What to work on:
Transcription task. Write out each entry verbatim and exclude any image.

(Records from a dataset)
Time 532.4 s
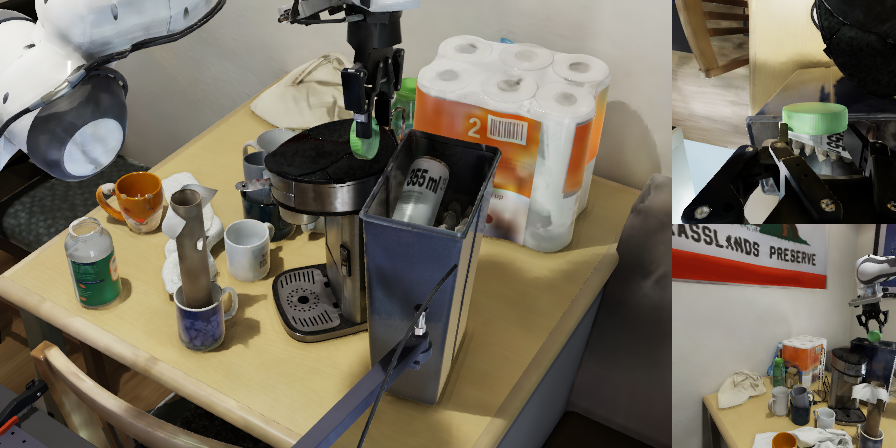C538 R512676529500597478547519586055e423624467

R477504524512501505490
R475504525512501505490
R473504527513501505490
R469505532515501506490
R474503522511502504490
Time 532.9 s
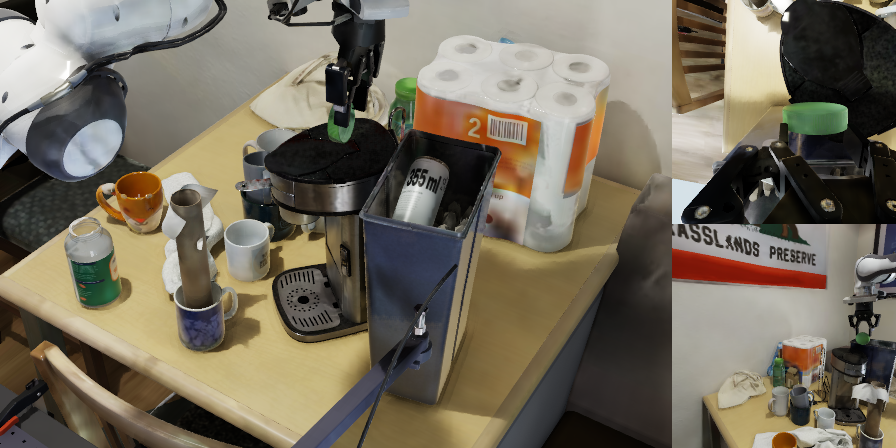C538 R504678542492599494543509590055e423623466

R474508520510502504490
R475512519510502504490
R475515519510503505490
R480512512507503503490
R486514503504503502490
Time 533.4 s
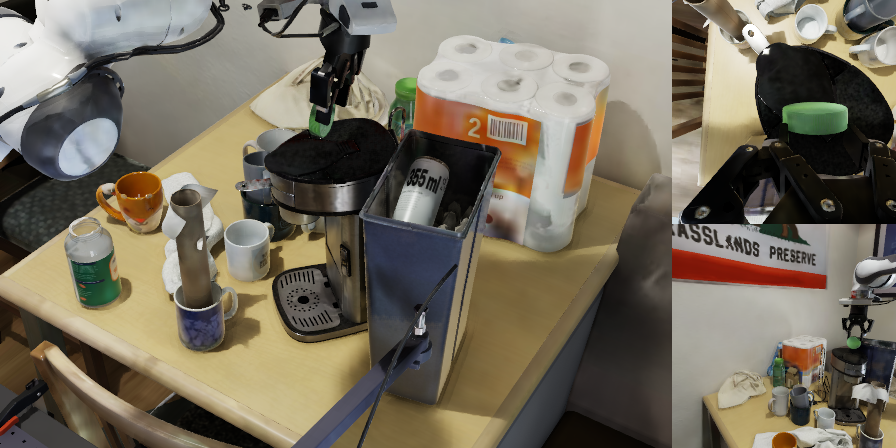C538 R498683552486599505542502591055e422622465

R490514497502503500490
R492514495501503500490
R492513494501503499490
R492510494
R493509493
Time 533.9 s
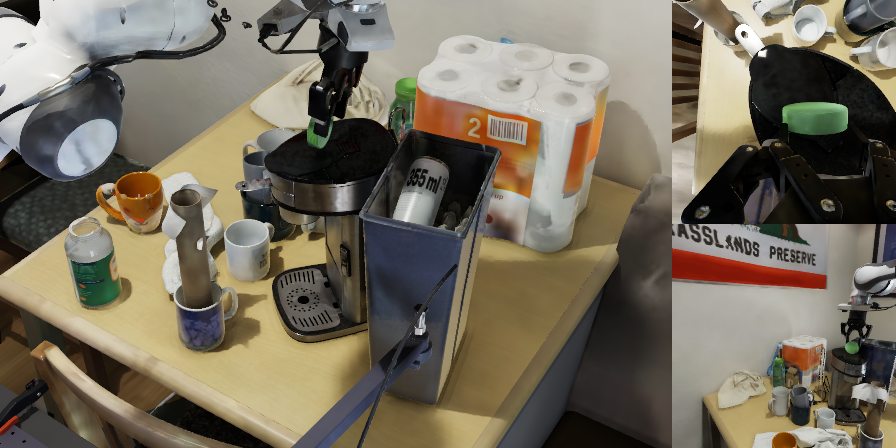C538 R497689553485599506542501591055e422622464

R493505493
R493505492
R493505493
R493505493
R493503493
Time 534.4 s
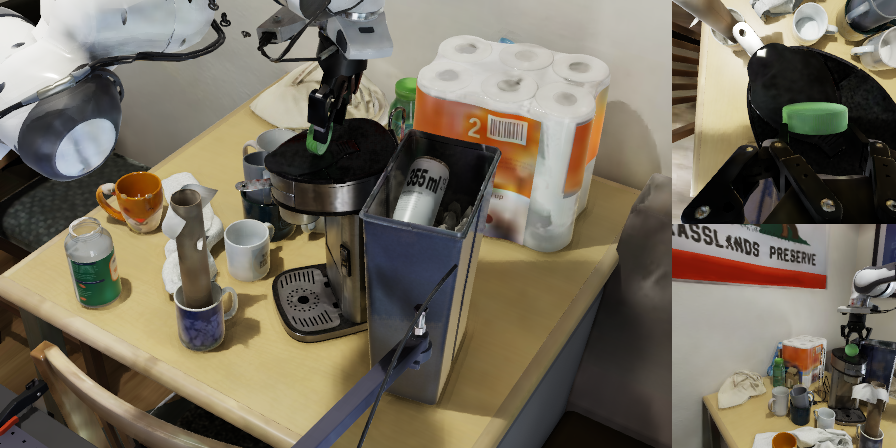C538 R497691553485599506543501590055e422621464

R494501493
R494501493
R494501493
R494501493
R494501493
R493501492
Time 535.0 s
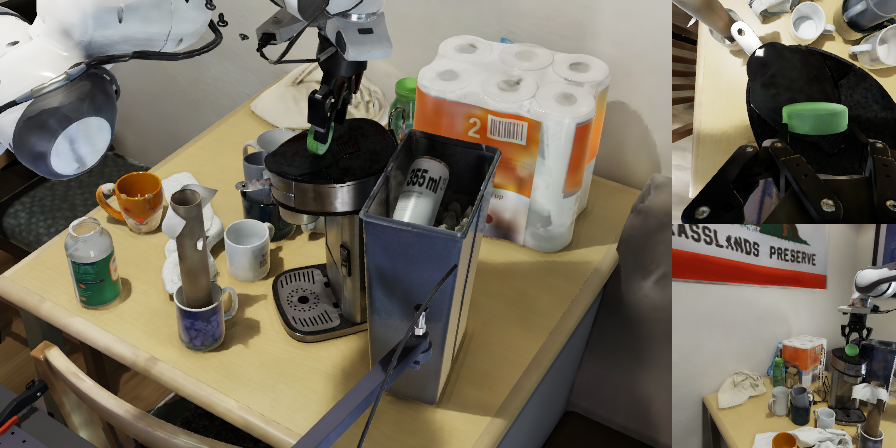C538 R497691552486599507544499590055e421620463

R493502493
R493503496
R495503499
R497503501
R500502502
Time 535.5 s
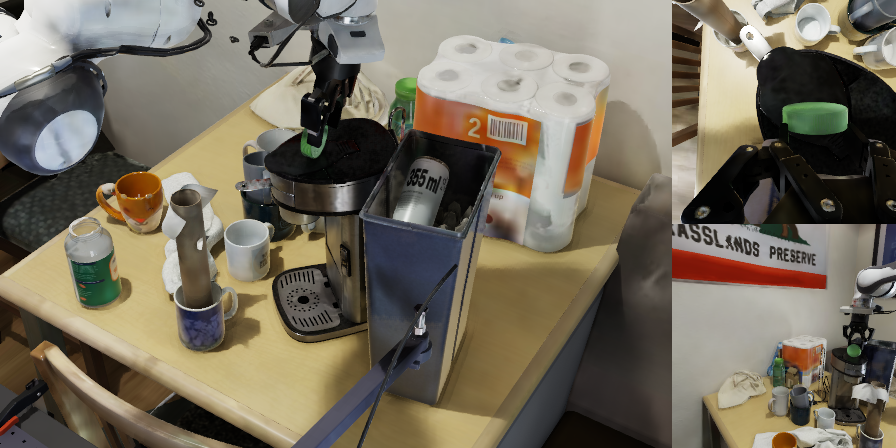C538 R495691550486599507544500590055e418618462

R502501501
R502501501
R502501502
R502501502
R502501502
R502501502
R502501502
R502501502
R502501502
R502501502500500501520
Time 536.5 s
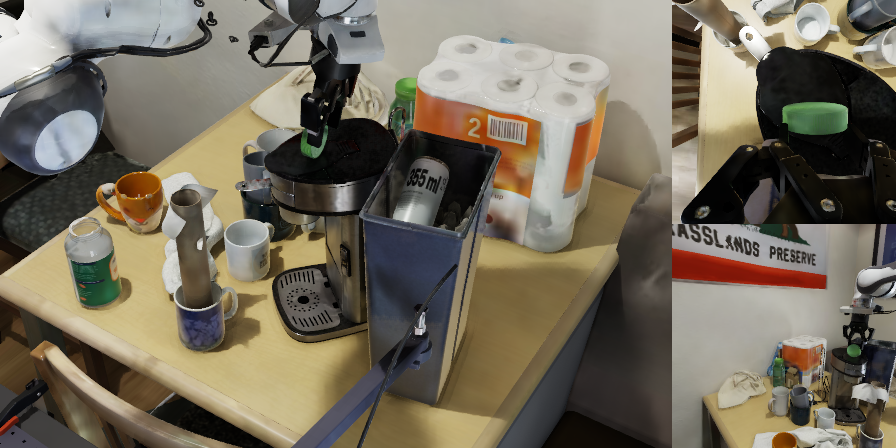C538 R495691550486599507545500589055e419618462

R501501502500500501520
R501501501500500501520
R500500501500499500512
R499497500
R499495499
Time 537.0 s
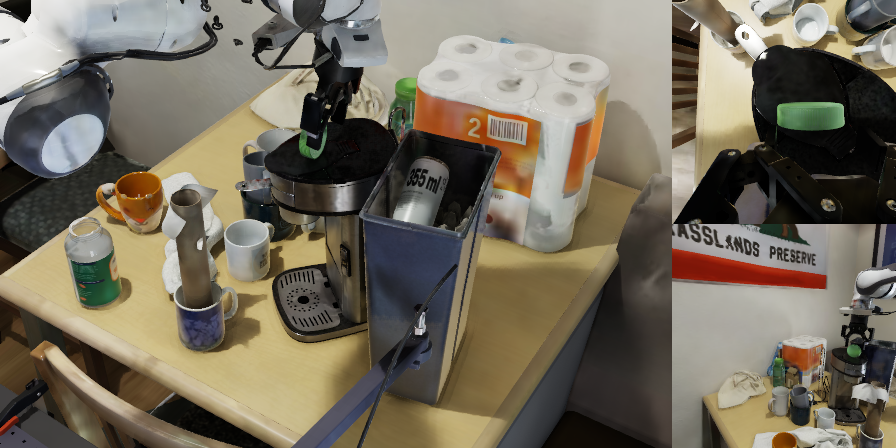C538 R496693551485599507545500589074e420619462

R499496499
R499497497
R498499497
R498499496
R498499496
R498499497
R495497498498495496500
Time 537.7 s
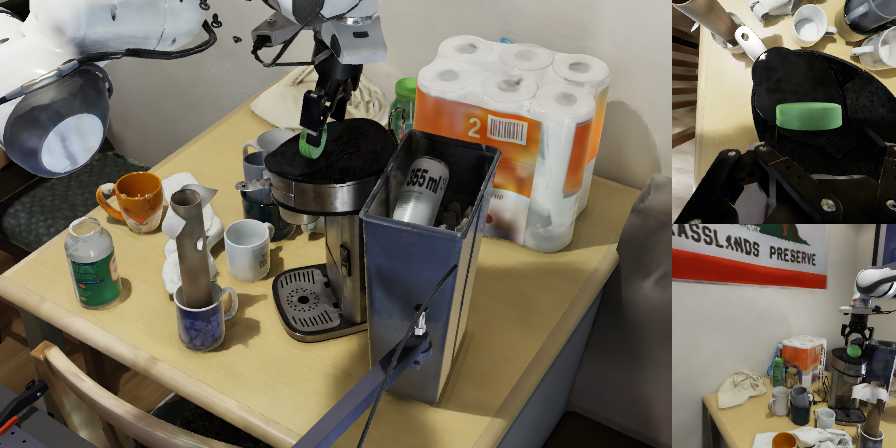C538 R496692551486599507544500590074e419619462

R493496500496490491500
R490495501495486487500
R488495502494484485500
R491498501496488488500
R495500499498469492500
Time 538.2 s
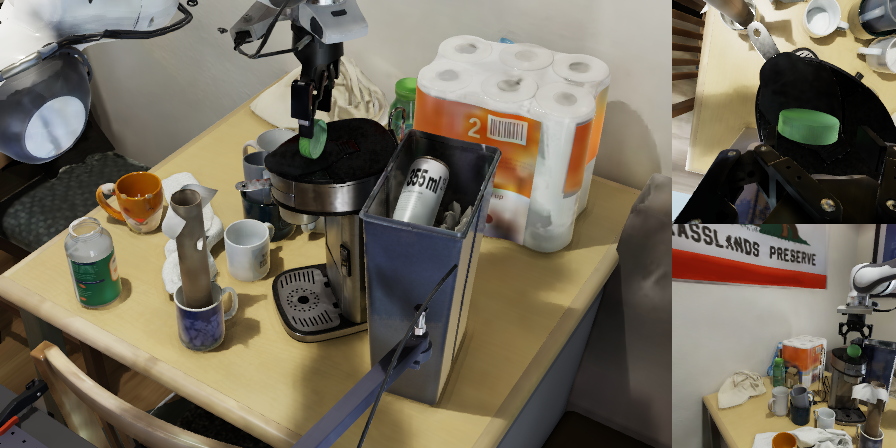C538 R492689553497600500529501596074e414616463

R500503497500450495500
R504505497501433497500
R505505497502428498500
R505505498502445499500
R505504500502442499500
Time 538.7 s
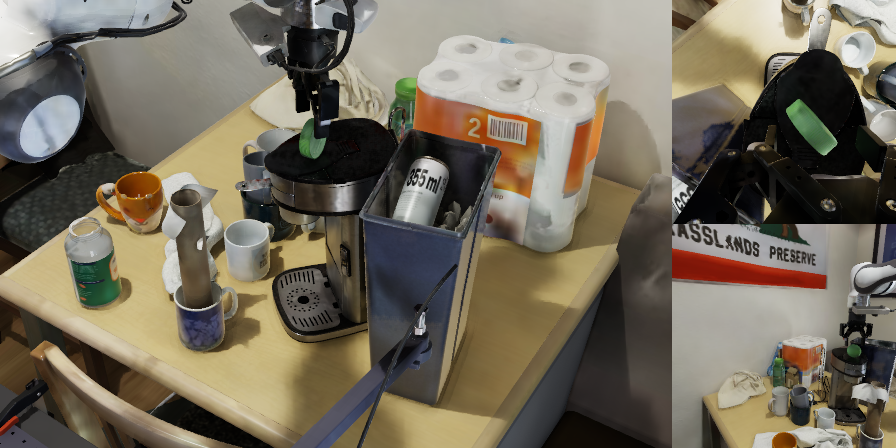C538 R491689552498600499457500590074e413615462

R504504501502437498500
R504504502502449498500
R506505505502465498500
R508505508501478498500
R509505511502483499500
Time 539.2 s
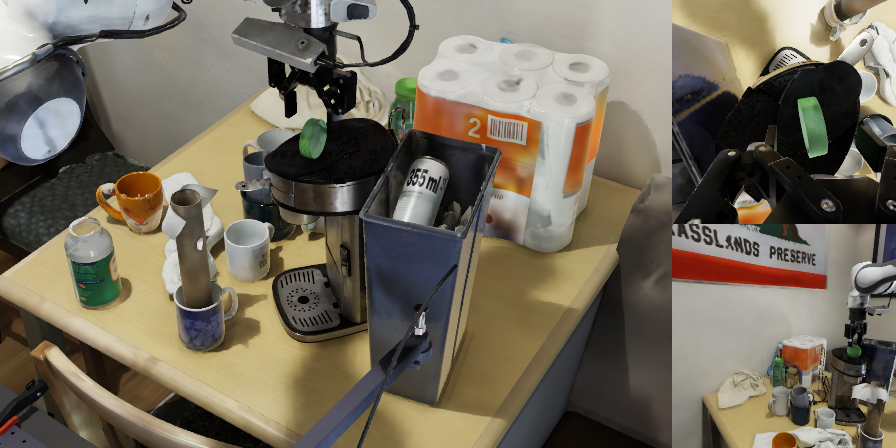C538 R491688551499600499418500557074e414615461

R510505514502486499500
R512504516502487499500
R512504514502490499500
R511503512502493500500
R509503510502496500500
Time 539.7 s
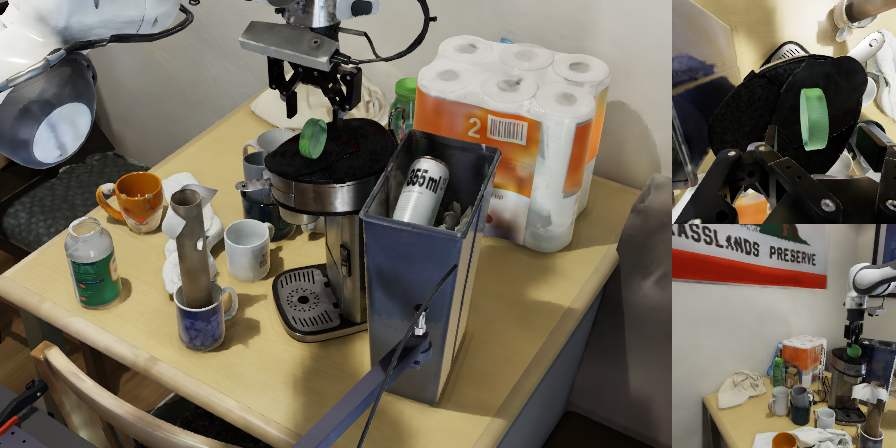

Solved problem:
Time 532.4 s
C538 R512676529500597478547519586055e423624467

R477504524512501505490
R475504525512501505490
R473504527513501505490
R469505532515501506490
R474503522511502504490
Time 532.9 s
C538 R504678542492599494543509590055e423623466

R474508520510502504490
R475512519510502504490
R475515519510503505490
R480512512507503503490
R486514503504503502490
Time 533.4 s
C538 R498683552486599505542502591055e422622465

R490514497502503500490
R492514495501503500490
R492513494501503499490
R492510494
R493509493
Time 533.9 s
C538 R497689553485599506542501591055e422622464

R493505493
R493505492
R493505493
R493505493
R493503493
Time 534.4 s
C538 R497691553485599506543501590055e422621464

R494501493
R494501493
R494501493
R494501493
R494501493
R493501492
Time 535.0 s
C538 R497691552486599507544499590055e421620463

R493502493
R493503496
R495503499
R497503501
R500502502
Time 535.5 s
C538 R495691550486599507544500590055e418618462

R502501501
R502501501
R502501502
R502501502
R502501502
R502501502
R502501502
R502501502
R502501502
R502501502500500501520
Time 536.5 s
C538 R495691550486599507545500589055e419618462

R501501502500500501520
R501501501500500501520
R500500501500499500512
R499497500
R499495499
Time 537.0 s
C538 R496693551485599507545500589074e420619462

R499496499
R499497497
R498499497
R498499496
R498499496
R498499497
R495497498498495496500
Time 537.7 s
C538 R496692551486599507544500590074e419619462

R493496500496490491500
R490495501495486487500
R488495502494484485500
R491498501496488488500
R495500499498469492500
Time 538.2 s
C538 R492689553497600500529501596074e414616463

R500503497500450495500
R504505497501433497500
R505505497502428498500
R505505498502445499500
R505504500502442499500
Time 538.7 s
C538 R491689552498600499457500590074e413615462

R504504501502437498500
R504504502502449498500
R506505505502465498500
R508505508501478498500
R509505511502483499500
Time 539.2 s
C538 R491688551499600499418500557074e414615461

R510505514502486499500
R512504516502487499500
R512504514502490499500
R511503512502493500500
R509503510502496500500
Time 539.7 s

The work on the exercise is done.